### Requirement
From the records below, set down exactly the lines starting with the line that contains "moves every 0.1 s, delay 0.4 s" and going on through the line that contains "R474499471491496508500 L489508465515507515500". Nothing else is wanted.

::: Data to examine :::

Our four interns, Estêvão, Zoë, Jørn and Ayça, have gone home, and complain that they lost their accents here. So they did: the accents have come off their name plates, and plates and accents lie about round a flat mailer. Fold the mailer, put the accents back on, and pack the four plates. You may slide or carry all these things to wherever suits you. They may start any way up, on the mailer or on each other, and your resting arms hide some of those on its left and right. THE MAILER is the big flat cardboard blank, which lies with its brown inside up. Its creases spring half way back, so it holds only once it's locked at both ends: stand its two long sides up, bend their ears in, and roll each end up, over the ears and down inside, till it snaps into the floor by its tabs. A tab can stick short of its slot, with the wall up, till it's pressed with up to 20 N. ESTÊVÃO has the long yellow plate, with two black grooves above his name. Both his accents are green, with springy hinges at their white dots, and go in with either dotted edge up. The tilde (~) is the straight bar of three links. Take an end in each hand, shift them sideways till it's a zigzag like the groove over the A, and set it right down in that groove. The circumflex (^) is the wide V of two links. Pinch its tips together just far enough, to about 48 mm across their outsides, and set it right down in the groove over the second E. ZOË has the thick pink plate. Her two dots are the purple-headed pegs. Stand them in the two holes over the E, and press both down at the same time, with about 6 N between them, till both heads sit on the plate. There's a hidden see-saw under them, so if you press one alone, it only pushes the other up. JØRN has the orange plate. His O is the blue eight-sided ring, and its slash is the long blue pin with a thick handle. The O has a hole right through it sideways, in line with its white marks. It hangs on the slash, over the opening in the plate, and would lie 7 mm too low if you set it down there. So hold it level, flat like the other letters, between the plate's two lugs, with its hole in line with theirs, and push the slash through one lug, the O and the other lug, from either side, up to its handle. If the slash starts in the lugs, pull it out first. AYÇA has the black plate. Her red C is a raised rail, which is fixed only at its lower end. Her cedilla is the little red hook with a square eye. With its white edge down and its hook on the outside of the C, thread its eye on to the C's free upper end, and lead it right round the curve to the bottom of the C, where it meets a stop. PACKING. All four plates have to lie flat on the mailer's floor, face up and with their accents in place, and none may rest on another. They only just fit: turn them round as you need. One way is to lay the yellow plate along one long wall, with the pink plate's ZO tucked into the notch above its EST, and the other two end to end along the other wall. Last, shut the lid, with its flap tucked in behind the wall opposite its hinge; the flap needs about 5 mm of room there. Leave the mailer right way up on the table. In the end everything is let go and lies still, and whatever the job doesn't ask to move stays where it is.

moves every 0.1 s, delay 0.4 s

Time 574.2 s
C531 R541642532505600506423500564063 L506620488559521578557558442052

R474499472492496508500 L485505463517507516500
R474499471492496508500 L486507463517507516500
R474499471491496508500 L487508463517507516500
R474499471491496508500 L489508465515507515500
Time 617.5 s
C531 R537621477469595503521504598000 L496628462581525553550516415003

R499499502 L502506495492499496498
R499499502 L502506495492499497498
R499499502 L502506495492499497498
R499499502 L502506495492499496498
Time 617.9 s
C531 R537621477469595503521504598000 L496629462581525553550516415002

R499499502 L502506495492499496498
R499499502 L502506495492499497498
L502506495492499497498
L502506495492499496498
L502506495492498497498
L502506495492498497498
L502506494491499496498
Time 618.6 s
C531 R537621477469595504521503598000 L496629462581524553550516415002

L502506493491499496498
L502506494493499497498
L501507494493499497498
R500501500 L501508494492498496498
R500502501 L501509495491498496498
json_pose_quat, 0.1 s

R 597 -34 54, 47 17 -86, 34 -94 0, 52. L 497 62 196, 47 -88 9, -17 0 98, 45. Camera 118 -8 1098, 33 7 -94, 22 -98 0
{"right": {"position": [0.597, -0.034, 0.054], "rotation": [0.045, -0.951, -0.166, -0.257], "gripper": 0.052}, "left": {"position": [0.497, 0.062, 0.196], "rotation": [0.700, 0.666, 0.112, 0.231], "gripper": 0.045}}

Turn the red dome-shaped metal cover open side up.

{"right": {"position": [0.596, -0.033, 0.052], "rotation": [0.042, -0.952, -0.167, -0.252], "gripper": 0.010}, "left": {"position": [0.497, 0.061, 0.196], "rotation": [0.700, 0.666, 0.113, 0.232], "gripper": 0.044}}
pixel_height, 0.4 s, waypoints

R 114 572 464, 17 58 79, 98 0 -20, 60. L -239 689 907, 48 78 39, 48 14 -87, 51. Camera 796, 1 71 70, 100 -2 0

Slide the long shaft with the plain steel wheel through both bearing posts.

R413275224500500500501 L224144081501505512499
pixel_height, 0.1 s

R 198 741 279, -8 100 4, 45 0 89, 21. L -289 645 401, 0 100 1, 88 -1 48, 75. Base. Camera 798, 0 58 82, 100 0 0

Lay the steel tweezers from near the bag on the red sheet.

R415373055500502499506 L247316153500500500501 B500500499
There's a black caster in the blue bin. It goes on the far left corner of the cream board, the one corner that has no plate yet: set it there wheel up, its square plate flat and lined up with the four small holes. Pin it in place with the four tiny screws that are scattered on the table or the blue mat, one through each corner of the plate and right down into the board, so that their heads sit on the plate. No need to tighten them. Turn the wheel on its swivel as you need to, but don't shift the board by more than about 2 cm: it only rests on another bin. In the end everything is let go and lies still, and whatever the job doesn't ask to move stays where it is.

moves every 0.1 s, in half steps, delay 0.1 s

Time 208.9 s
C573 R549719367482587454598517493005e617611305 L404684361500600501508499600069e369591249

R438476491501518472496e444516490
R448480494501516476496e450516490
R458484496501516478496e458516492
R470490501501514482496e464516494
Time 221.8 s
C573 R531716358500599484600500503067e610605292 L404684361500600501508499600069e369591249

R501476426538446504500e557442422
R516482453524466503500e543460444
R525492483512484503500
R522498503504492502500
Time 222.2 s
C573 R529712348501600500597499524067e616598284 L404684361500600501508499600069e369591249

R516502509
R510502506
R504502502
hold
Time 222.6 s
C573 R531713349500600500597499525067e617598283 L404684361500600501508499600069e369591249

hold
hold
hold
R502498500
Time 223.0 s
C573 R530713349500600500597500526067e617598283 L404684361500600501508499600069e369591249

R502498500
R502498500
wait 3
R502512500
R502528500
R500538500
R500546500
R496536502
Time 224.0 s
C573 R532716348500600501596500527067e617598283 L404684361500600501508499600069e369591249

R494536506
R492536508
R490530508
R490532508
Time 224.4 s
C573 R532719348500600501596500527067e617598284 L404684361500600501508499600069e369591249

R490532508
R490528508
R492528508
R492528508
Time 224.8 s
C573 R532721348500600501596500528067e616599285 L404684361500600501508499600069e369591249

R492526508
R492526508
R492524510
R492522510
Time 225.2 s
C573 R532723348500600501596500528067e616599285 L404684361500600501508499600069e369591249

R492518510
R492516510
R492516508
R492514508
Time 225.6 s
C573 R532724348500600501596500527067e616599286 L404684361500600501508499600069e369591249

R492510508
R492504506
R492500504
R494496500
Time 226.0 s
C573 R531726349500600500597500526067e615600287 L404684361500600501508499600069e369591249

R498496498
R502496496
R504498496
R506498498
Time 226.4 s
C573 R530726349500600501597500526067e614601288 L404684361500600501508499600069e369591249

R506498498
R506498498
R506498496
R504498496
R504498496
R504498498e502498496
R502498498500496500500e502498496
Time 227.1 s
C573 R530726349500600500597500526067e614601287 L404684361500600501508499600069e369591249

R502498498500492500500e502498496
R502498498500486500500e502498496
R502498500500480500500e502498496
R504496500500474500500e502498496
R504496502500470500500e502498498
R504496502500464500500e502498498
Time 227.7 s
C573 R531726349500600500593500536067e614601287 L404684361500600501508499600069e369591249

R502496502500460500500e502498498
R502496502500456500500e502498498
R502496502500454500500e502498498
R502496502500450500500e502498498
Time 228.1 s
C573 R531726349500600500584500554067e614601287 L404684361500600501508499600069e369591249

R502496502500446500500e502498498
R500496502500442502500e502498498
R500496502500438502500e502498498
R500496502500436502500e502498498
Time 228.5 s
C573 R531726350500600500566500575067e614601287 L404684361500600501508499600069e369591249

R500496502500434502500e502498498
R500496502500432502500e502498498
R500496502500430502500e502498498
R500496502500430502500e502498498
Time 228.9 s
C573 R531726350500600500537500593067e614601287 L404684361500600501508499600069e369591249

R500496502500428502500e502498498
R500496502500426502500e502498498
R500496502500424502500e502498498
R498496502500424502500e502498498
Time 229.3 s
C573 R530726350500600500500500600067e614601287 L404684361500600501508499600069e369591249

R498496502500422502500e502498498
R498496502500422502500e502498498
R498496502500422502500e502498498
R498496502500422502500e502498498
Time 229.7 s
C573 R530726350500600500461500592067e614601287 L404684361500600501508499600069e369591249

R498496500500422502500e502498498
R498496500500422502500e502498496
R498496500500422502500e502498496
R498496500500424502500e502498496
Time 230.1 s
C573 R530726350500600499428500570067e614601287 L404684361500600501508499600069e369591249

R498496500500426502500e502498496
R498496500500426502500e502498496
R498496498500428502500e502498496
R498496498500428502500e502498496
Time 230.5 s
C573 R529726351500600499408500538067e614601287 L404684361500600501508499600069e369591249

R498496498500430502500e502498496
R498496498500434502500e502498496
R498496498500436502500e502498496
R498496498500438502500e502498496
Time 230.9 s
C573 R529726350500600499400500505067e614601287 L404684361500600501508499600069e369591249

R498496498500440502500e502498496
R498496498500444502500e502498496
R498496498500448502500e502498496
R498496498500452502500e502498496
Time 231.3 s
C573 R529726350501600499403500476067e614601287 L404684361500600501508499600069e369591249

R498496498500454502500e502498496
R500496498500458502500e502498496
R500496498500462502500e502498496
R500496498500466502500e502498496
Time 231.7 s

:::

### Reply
moves every 0.1 s, delay 0.4 s

Time 574.2 s
C531 R541642532505600506423500564063 L506620488559521578557558442052

R474499472492496508500 L485505463517507516500
R474499471492496508500 L486507463517507516500
R474499471491496508500 L487508463517507516500
R474499471491496508500 L489508465515507515500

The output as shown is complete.